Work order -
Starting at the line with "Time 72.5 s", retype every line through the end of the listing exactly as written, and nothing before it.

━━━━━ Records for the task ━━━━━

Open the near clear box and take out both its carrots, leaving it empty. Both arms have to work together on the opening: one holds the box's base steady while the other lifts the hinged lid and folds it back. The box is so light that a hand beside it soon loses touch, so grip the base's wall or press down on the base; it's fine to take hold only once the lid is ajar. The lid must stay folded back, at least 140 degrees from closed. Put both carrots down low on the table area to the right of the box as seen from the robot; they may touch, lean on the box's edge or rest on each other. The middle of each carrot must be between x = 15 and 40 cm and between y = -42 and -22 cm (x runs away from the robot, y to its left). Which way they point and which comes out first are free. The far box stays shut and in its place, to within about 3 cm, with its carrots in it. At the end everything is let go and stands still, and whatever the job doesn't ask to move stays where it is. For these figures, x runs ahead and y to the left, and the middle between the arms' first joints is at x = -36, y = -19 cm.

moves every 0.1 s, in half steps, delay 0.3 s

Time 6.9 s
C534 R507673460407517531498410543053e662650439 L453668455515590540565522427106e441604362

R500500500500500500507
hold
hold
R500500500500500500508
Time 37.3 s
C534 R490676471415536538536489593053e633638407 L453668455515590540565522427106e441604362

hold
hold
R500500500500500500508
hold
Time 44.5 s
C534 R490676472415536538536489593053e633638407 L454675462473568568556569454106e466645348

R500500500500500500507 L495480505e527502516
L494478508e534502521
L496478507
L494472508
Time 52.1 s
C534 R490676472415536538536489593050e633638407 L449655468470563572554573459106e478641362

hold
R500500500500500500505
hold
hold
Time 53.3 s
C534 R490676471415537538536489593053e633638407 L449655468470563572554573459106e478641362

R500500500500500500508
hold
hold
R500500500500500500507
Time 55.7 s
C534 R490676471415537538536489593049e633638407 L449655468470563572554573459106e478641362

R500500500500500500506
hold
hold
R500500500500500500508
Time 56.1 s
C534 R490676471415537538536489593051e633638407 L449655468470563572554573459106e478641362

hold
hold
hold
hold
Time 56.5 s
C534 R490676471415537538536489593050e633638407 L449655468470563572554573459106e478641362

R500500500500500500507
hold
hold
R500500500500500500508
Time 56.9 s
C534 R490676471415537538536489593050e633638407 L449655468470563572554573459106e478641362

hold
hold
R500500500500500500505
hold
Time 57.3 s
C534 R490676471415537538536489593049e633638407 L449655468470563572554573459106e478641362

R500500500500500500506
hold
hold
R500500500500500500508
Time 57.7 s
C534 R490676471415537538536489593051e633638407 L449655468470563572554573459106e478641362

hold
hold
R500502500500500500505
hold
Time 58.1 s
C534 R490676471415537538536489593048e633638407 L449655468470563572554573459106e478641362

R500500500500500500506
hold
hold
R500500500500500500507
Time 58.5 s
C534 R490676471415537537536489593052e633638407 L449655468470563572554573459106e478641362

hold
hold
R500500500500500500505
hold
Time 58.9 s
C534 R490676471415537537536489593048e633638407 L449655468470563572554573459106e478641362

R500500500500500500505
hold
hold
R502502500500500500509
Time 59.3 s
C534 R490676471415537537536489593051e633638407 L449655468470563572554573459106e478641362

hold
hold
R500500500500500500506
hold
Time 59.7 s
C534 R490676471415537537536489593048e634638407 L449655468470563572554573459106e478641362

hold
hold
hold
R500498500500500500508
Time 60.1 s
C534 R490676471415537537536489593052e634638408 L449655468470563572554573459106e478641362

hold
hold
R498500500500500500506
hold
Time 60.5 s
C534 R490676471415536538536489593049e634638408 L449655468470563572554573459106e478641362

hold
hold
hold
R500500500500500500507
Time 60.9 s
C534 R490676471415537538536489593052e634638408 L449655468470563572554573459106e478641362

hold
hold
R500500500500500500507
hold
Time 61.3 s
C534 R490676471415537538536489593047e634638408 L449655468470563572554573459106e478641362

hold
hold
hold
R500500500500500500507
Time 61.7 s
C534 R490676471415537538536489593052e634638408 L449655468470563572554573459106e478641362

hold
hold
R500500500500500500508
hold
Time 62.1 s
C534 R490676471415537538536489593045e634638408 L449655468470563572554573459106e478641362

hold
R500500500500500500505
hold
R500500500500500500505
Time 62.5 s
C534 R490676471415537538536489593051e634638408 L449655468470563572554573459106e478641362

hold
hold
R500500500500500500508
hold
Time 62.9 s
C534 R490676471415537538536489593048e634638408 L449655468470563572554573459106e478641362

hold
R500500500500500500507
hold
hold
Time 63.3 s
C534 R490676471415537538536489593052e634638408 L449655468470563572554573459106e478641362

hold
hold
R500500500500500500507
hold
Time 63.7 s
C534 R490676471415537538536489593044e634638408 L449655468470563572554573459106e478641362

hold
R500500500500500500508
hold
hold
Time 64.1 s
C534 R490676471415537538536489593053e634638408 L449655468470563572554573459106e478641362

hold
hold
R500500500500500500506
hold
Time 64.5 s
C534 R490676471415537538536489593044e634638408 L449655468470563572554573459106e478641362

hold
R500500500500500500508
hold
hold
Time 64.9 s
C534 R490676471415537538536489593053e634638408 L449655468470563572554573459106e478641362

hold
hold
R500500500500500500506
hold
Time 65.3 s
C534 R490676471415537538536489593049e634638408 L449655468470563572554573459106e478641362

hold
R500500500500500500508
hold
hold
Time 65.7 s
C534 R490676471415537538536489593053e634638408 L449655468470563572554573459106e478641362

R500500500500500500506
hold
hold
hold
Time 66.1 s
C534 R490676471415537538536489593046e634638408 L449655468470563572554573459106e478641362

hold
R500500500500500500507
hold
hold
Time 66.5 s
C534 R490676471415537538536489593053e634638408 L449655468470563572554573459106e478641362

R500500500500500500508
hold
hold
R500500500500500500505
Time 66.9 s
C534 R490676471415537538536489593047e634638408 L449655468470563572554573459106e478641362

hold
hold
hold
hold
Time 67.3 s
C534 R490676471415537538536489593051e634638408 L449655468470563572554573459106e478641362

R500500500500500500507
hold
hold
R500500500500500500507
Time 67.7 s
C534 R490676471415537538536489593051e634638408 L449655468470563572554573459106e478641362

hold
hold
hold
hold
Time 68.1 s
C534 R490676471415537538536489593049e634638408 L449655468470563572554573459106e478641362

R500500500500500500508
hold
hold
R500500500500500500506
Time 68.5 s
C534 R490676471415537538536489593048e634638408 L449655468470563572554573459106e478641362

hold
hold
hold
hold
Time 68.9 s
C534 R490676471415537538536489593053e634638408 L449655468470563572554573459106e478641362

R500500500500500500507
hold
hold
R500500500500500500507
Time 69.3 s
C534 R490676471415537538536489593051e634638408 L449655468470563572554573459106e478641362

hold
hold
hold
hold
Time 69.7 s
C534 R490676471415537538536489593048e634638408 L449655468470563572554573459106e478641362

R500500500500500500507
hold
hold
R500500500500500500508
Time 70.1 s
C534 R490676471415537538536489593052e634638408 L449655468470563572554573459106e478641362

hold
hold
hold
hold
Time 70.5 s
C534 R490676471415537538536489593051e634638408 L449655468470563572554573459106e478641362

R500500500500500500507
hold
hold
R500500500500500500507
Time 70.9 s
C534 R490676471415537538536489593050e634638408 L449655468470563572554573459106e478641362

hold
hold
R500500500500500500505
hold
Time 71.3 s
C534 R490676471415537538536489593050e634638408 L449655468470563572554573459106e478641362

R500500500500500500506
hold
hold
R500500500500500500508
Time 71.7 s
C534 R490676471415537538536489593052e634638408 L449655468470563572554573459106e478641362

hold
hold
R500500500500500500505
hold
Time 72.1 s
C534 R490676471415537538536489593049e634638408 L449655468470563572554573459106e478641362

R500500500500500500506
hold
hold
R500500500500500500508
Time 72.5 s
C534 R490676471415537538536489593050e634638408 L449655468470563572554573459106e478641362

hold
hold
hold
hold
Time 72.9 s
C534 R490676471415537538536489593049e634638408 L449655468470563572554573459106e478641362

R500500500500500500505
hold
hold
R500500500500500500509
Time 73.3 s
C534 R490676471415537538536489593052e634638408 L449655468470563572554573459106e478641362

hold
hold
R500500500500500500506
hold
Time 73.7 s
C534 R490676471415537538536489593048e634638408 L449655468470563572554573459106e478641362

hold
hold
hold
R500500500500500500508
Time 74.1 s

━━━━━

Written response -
Time 72.5 s
C534 R490676471415537538536489593050e634638408 L449655468470563572554573459106e478641362

hold
hold
hold
hold
Time 72.9 s
C534 R490676471415537538536489593049e634638408 L449655468470563572554573459106e478641362

R500500500500500500505
hold
hold
R500500500500500500509
Time 73.3 s
C534 R490676471415537538536489593052e634638408 L449655468470563572554573459106e478641362

hold
hold
R500500500500500500506
hold
Time 73.7 s
C534 R490676471415537538536489593048e634638408 L449655468470563572554573459106e478641362

hold
hold
hold
R500500500500500500508
Time 74.1 s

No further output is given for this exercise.